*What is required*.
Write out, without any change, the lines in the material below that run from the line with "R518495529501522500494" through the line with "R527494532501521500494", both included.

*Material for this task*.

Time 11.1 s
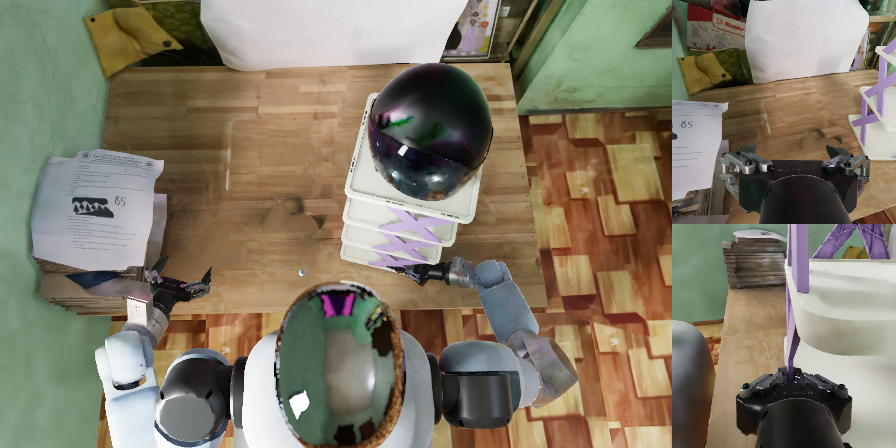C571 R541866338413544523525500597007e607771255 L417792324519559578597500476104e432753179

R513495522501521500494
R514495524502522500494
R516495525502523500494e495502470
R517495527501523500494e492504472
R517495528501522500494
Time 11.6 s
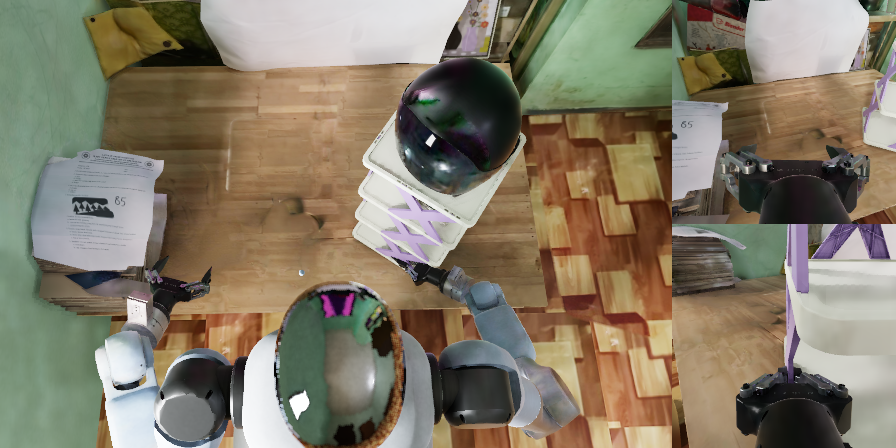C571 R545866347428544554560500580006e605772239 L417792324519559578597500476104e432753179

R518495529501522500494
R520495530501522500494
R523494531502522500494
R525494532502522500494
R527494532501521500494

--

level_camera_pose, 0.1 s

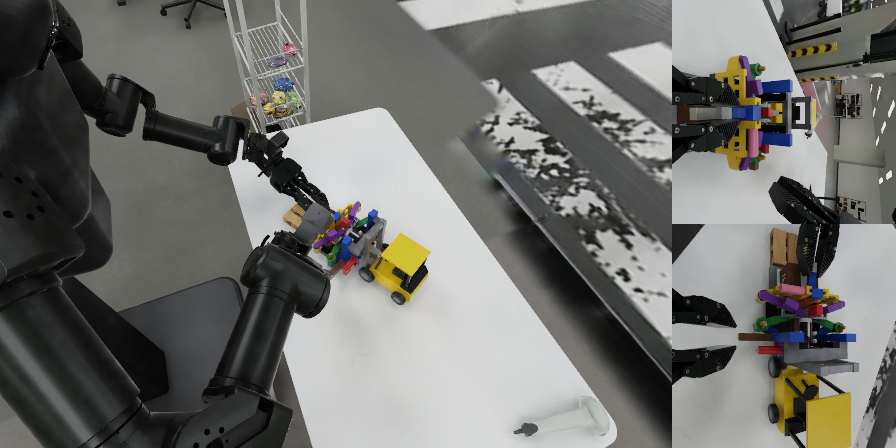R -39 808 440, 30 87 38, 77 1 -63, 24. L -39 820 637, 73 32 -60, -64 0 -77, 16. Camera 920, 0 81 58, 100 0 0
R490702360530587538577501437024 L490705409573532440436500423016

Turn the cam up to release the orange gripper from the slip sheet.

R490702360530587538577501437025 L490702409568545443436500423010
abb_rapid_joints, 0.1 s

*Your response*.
R518495529501522500494
R520495530501522500494
R523494531502522500494
R525494532502522500494
R527494532501521500494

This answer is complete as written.